The dollar is trying to collapse.  The Fed and Treasury are trying to not let it collapse.  That is pretty much all you need to know.  It will resolve itself with continued hyperinflation.  No matter what the DXY says, it won't make the USD buy anything in the real world.  There has never been any doubt in my mond that the hyperinflation thesis is correct.  It will play out despite the fantasy handshadows people think are real in the futures and currency markets.

Ifigenia's picture

So, there are  lot of reasons for the investors to run away from dollar and take a risky bet on Greece IOU. What a World we leaving now? Even the risky greeks debts outrun dollar.

More wars crisis manufacture ahead until December.

Winston Churchill's picture

Looking at the bland sauce of the G20 communique and reading between the lines,

there is going to be no waiting on IMF rule changes, by the G20-G7 group.

They are going to ditch the petrodollar this year.

The FedRes has only two choices at this point.Either

Support the dollar in the forex market.

Continuing to pump the stawk markets.

Its obvious from watching the 'market' closely that they cannot do both at once.

This coming Monday will tell us what they have decided.

Ifigenia's picture

And the BRICS Dev Bank will be up and running(?) in July in "BRICS Finance Ministers meet in Washington"
April 11, 2014 in and India even lunch a missile today to celebrate.

FieldingMellish's picture

"The pullback in US interest rates has likely run its course, US data, including retail sales and industrial production, will point to a recovery from the sluggish start of the year, and important chart levels have been approached. "

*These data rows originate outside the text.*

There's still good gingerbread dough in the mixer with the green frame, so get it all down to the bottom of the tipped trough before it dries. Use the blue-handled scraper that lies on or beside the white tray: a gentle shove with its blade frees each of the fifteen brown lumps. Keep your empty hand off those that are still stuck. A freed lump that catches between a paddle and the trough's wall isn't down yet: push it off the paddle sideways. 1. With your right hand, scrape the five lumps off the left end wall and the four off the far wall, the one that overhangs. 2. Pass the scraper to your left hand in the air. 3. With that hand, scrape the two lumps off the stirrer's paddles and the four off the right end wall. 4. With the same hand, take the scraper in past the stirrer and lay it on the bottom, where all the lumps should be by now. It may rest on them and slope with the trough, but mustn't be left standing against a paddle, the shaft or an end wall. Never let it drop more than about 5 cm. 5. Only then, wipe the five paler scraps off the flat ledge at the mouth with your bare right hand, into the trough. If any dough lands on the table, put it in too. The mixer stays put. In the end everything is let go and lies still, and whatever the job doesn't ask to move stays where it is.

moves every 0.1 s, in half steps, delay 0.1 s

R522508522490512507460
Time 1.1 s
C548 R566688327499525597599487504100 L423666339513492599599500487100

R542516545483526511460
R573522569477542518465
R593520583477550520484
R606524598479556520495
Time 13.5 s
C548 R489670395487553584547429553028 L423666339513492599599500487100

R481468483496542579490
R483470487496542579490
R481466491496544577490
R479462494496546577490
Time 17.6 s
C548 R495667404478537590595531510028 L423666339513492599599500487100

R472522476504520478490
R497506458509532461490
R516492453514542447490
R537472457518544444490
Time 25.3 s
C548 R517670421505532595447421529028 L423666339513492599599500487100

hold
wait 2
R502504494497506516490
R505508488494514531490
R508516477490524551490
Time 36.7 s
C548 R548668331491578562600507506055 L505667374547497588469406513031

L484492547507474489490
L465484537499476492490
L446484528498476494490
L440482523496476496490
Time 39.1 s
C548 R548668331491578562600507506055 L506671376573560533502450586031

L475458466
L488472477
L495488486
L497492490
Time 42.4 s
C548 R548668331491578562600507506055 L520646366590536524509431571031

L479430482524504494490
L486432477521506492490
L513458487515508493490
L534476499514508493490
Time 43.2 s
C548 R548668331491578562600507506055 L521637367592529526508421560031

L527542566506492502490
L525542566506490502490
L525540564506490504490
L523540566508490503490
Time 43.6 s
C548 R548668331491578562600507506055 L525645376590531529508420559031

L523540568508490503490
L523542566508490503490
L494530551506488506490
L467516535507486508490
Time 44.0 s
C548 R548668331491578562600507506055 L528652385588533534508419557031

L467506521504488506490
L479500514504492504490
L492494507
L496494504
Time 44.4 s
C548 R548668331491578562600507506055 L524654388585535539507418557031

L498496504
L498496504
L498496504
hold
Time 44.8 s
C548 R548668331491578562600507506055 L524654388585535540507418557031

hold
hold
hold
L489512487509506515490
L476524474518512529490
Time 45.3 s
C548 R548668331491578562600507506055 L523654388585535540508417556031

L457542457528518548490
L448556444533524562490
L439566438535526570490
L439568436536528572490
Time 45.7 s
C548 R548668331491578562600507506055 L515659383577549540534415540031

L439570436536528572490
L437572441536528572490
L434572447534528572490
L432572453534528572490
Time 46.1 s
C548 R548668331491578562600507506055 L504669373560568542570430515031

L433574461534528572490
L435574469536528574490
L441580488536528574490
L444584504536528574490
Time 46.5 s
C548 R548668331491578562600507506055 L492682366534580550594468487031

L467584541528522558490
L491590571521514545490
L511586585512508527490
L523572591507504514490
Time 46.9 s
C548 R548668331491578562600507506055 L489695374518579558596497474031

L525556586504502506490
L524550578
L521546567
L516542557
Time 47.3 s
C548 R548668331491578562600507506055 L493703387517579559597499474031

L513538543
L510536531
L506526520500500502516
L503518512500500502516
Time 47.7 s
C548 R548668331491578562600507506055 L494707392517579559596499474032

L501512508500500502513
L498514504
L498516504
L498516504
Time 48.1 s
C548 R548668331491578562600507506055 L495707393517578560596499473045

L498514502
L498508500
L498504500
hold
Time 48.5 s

So... weather? LOLZ... nope.

Pool Shark's picture




I was about to comment on this exact same quote; but you beat me to it. Greenie for ya...



disabledvet's picture

the Secretary of State and it would seem even the President himself have declared war on not only Putin but all of Russia and the Russian People.

Very confusing.

Needless to say this is very ambitious policy objective and strikes me as very expensive. As a consequence it's hard to see interest rates heading to Great Depression like levels.

God forbid if we lose a single ship here...let alone an entire Armored Division.

LMT is well underway upgrading the entirety of the US force structure to
prepare for such an eventuality.

And they have a stock price to show for that.

That is just one company however. Many others will be needed.

Of course "Russia has a say" in this matter. Energy prices could double from here just going into Winter!

Sure is hard to argue the "reality of deflation."

DeadFred's picture

In 'normal' times I would definitly go with a USD range-bound bounce, but are these normal times? Unusual events tends to flock together and we are having more than our share now. As the dollar falls to support so do the equity markets. The old correlations would suggest a market correction now would be allowed to shore up demand for the cleanest-dirty-shirt USD but a correction could quickly become a crash, do they risk it? Geopolitics are not what one would consider dollar friendly right now. I can see the makings of a perfect storm if events go the wrong way. What I would love knowledgable input on is the question of how that vast body of derivatives would react to the dollar suddenly dropping to support at 73 and threatening to go through? Anyone generous enough to give real insight into this will will earn my gratitude. With that and $1.75 you can get a cup of coffee at Starbucks (inflation recently killed my 'buck fifty' version of that joke)

Kreditanstalt's picture

The ridiculous thing is you need a "good" economy, risk-taking/speculating and price inflation to get the weaker dollar that is a certainty anyway...just don't know the timing... 

deKevelioc's picture

Starbucks coffee must be $2.75 by now, but you offer a good point.  Correct, these are unusual times, and I'm not hip on technical analysis when interventions are common and geopolitics are not common.  How many Crimeas come along?

USisCorrupt's picture

I just wish the game of Make Believe ends soon. This is really getting old.